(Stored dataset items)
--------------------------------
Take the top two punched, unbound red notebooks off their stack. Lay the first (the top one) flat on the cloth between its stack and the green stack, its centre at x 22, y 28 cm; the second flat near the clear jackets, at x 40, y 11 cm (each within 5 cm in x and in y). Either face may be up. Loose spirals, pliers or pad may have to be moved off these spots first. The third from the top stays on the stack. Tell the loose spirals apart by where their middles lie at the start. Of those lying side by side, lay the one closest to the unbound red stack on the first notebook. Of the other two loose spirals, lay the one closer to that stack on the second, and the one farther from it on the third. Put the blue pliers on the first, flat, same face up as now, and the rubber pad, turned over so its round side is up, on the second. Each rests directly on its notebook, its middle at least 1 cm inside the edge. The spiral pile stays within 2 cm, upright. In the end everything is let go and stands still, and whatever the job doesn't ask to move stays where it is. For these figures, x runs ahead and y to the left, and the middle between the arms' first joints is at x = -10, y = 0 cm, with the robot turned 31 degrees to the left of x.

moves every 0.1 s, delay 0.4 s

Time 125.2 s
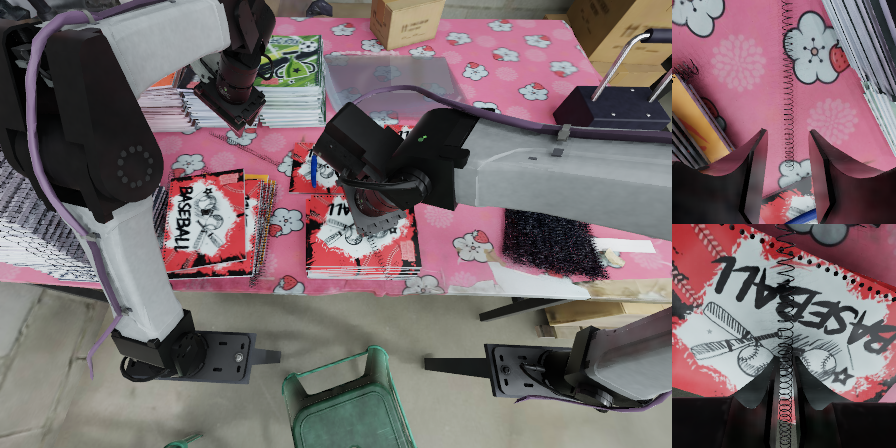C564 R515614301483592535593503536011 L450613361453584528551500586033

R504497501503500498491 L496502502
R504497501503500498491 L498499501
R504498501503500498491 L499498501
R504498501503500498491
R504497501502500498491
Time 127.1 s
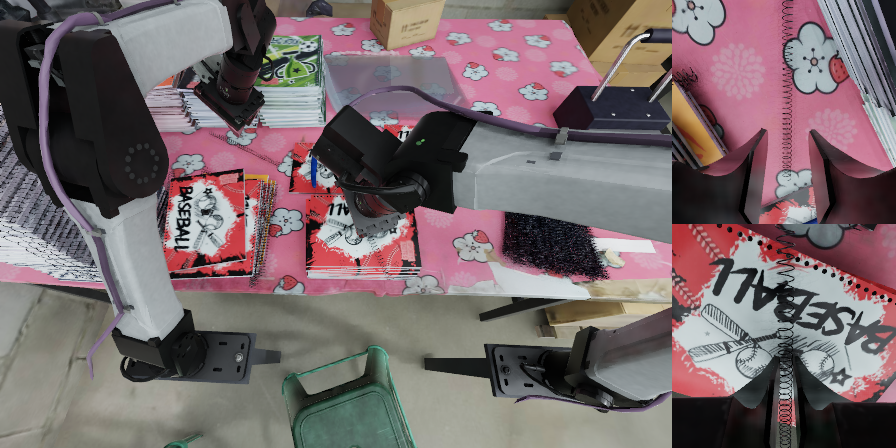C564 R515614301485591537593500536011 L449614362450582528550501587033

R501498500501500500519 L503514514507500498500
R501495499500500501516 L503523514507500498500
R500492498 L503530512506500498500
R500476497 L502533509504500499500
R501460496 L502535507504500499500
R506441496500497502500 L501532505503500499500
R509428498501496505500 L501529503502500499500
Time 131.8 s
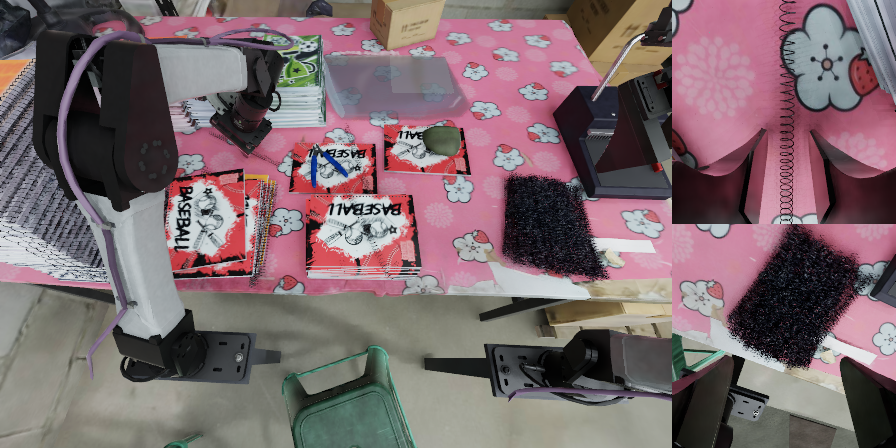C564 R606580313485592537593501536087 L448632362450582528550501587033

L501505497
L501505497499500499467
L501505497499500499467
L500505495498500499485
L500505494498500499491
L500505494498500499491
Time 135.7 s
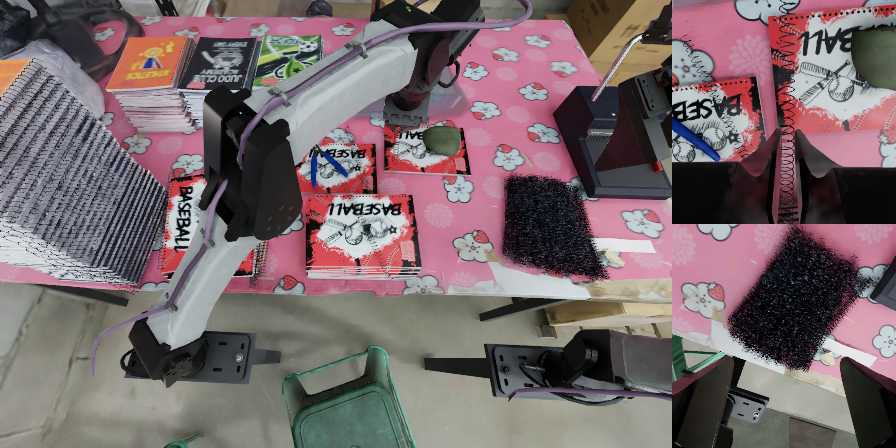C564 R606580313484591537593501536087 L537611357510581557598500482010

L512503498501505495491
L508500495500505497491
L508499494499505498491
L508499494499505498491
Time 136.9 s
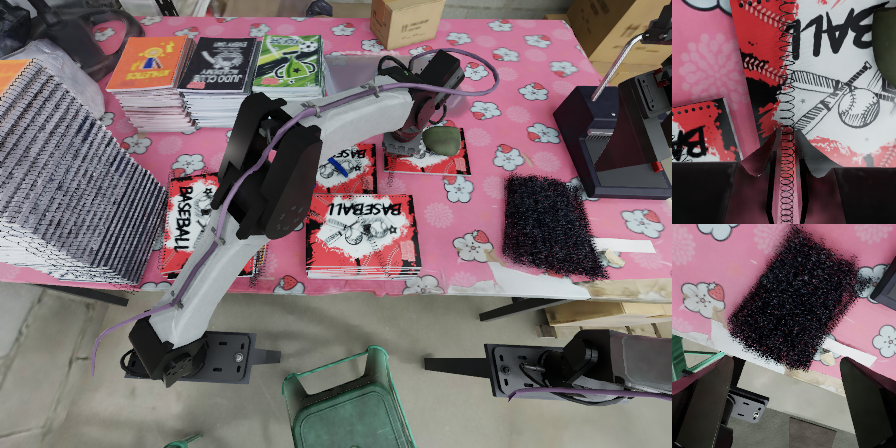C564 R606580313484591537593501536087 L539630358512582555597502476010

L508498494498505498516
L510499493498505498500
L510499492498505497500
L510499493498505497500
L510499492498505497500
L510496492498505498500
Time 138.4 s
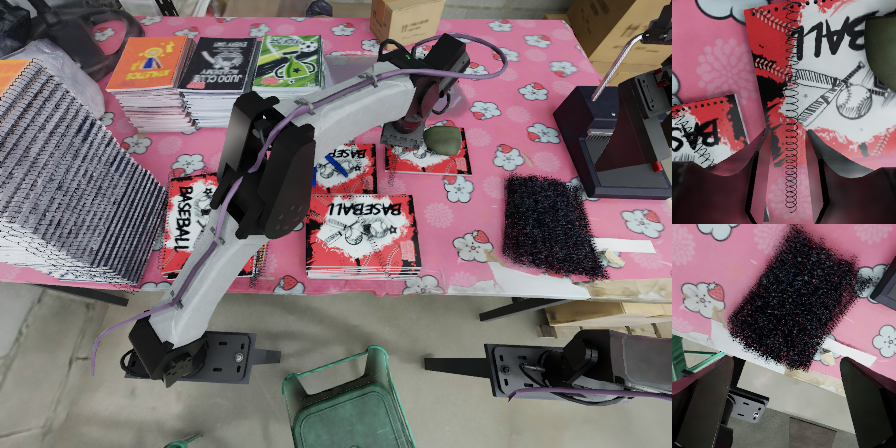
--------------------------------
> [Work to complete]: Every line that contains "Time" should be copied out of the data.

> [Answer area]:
Time 125.2 s
Time 127.1 s
Time 131.8 s
Time 135.7 s
Time 136.9 s
Time 138.4 s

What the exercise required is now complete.